How is data written?

Understand how Cassandra writes and stores data.

Cassandra processes data at several stages on the write path, starting with the immediate logging of a write and ending in with a write of data to disk:
  • Logging data in the commit log
  • Writing data to the memtable
  • Flushing data from the memtable
  • Storing data on disk in SSTables

Logging writes and memtable storage

When a write occurs, Cassandra stores the data in a memory structure called memtable, and to provide configurable durability, it also appends writes to the commit log on disk. The commit log receives every write made to a Cassandra node, and these durable writes survive permanently even if power fails on a node. The memtable is a write-back cache of data partitions that Cassandra looks up by key. The memtable stores writes in sorted order until reaching a configurable limit, and then is flushed.

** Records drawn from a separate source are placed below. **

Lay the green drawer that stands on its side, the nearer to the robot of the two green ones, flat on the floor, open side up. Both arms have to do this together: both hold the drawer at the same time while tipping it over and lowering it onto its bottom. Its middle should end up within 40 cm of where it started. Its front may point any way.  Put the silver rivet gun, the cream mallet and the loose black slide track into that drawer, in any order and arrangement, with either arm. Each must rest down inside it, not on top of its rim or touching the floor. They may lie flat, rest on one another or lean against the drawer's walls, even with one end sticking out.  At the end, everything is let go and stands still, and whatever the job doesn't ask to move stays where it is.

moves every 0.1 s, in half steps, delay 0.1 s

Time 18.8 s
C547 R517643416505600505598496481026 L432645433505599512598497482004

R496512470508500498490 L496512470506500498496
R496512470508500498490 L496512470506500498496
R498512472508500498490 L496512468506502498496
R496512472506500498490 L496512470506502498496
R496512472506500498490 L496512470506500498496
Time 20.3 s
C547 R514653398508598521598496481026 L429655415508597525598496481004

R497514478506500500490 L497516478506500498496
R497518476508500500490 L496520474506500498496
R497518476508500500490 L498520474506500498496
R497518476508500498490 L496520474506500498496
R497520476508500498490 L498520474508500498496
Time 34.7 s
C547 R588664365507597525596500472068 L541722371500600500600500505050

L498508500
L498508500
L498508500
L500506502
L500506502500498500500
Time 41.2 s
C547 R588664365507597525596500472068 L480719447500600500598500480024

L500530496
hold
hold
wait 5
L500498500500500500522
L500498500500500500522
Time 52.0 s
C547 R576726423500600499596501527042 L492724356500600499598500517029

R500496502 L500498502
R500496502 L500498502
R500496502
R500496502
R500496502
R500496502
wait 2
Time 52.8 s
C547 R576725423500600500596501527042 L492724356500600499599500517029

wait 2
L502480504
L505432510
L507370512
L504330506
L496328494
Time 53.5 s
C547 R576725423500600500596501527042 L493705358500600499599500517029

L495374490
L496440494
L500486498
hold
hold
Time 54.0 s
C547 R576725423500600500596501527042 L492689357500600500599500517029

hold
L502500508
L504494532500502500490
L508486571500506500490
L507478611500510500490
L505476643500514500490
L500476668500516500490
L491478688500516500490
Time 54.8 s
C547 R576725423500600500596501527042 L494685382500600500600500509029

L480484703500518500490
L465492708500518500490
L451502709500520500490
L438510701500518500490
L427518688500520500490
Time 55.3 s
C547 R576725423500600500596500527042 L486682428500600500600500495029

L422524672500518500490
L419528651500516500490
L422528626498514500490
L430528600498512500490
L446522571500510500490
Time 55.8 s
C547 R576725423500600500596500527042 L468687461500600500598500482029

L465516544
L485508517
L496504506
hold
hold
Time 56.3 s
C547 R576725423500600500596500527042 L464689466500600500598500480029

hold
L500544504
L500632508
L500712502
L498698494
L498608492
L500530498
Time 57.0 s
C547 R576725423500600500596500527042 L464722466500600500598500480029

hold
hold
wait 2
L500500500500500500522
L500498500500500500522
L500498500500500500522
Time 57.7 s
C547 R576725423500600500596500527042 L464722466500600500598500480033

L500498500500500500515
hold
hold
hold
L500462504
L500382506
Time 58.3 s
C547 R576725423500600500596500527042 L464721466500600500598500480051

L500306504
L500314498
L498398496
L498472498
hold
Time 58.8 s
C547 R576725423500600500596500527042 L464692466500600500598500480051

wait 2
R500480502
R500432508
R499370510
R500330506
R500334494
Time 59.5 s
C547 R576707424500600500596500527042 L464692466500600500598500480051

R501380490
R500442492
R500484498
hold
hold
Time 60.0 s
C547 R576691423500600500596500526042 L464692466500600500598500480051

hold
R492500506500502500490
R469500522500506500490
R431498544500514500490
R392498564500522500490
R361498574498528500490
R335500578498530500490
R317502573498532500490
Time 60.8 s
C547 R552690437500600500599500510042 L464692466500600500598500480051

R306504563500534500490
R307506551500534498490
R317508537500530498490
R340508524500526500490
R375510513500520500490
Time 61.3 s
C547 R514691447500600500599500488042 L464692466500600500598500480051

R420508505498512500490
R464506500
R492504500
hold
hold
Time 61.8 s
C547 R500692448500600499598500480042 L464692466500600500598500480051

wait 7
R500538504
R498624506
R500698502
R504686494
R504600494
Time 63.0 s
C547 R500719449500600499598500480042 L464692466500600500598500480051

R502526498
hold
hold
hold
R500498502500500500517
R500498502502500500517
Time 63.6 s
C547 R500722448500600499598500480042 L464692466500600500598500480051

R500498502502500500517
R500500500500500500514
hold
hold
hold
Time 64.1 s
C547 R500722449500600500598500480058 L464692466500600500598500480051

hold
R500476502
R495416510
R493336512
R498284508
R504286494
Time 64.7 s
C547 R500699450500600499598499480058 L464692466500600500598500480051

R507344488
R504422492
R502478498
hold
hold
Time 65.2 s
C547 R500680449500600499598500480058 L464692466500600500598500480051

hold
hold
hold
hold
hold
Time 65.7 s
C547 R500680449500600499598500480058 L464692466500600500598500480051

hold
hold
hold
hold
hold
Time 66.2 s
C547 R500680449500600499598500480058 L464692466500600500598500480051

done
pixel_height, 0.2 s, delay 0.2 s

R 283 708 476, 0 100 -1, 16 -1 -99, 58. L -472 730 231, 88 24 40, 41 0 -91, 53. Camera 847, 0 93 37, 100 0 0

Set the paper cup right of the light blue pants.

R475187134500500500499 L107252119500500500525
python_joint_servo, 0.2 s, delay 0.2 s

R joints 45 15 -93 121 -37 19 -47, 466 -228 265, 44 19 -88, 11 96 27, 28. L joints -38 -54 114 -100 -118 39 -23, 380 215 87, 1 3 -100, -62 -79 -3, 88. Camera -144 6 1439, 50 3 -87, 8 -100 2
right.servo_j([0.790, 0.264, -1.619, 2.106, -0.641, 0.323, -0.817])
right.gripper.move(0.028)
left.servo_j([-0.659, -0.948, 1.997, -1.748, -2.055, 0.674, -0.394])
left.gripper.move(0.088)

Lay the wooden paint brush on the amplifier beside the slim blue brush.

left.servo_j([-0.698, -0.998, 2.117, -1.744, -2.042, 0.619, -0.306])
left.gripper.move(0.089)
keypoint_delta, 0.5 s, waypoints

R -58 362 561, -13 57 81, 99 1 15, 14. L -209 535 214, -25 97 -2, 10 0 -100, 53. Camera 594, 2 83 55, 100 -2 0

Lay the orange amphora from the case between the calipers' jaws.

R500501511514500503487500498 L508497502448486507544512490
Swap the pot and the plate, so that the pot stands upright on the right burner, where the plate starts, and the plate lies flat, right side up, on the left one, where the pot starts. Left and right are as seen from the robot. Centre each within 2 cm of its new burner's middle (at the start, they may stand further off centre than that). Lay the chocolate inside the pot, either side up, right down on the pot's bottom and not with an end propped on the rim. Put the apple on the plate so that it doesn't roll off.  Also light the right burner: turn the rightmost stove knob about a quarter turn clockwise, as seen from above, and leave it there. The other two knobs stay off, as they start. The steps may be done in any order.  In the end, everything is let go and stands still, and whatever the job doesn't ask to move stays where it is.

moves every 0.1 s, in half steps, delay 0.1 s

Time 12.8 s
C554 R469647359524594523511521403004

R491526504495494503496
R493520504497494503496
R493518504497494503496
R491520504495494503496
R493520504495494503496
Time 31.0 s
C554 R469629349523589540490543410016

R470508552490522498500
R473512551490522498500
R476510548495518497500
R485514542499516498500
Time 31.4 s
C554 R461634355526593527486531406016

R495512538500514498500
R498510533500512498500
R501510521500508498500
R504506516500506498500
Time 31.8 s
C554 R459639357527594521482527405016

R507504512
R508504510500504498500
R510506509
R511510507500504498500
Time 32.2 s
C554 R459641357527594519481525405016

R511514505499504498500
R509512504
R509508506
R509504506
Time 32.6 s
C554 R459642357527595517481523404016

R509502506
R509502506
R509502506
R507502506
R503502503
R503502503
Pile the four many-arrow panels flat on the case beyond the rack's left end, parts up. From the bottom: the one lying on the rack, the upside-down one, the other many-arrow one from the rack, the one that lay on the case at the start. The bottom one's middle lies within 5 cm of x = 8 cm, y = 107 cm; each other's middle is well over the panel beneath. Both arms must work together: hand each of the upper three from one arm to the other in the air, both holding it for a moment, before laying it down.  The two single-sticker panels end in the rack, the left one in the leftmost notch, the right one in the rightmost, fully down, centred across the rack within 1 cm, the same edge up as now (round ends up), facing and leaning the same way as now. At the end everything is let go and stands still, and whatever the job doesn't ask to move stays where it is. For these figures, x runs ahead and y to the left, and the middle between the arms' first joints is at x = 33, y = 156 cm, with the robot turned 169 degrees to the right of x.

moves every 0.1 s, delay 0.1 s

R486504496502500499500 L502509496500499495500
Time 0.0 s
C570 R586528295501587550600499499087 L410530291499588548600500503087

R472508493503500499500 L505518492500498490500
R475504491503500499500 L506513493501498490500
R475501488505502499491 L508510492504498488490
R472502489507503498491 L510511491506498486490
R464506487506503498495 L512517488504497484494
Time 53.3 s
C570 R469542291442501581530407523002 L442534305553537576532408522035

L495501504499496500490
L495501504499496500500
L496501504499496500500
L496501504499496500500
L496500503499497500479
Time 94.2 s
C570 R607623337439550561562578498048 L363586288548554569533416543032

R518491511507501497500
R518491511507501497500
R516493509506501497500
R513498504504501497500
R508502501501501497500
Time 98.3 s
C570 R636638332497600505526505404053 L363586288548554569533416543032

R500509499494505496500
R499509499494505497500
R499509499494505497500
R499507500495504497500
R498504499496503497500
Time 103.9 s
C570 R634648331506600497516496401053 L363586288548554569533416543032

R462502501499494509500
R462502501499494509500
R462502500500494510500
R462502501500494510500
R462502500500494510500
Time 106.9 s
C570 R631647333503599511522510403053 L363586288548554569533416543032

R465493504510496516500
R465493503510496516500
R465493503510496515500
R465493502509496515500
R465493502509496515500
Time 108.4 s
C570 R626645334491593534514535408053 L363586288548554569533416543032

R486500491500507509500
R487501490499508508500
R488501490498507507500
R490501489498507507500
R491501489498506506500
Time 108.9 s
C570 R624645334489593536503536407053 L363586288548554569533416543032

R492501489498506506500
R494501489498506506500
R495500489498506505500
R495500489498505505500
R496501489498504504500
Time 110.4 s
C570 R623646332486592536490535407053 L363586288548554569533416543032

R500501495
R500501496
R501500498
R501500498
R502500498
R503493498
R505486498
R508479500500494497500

Flushing data from the memtable

To flush the data, Cassandra writes the data to disk, in the memtable-sorted order.. A partition index is also created on the disk that maps the tokens to a location on disk. When the memtable content exceeds the configurable threshold or the commitlog space exceeds the commitlog_total_space_in_mb, the memtable is put in a queue that is flushed to disk. The queue can be configured with the memtable_heap_space_in_mb or memtable_offheap_space_in_mb setting in the cassandra.yaml file. If the data to be flushed exceeds the memtable_cleanup_threshold, Cassandra blocks writes until the next flush succeeds. You can manually flush a table using nodetool flushor nodetool drain (flushes memtables without listening for connections to other nodes). To reduce the commit log replay time, the recommended best practice is to flush the memtable before you restart the nodes. If a node stops working, replaying the commit log restores to the memtable the writes that were there before it stopped.

Data in the commit log is purged after its corresponding data in the memtable is flushed to an SSTable on disk.

Storing data on disk in SSTables

Memtables and SSTables are maintained per table. The commit log is shared among tables. SSTables are immutable, not written to again after the memtable is flushed. Consequently, a partition is typically stored across multiple SSTable files. A number of other SSTable structures exist to assist read operations:

For each SSTable, Cassandra creates these structures:

Data (Data.db)
The SSTable data
Primary Index (Index.db)
Index of the row keys with pointers to their positions in the data file
Bloom filter (Filter.db)
A structure stored in memory that checks if row data exists in the memtable before accessing SSTables on disk
Compression Information (CompressionInfo.db)
A file holding information about uncompressed data length, chunk offsets and other compression information
Statistics (Statistics.db)
Statistical metadata about the content of the SSTable
Digest (Digest.crc32, Digest.adler32, Digest.sha1)
A file holding adler32 checksum of the data file
CRC (CRC.db)
A file holding the CRC32 for chunks in an a uncompressed file.
SSTable Index Summary (SUMMARY.db)
A sample of the partition index stored in memory
SSTable Table of Contents (TOC.txt)
A file that stores the list of all components for the SSTable TOC
Secondary Index (SI_.*.db)
Built-in secondary index. Multiple SIs may exist per SSTable

The SSTables are files stored on disk. The naming convention for SSTable files has changed with Cassandra 2.2 and later to shorten the file path. The data files are stored in a data directory that varies with installation. For each keyspace, a directory within the data directory stores each table. For example, /data/data/ks1/cf1-5be396077b811e3a3ab9dc4b9ac088d/la-1-big-Data.db represents a data file. ks1 represents the keyspace name to distinguish the keyspace for streaming or bulk loading data. A hexadecimal string, 5be396077b811e3a3ab9dc4b9ac088d in this example, is appended to table names to represent unique table IDs.

Cassandra creates a subdirectory for each table, which allows you to symlink a table to a chosen physical drive or data volume. This provides the capability to move very active tables to faster media, such as SSDs for better performance, and also divides tables across all attached storage devices for better I/O balance at the storage layer.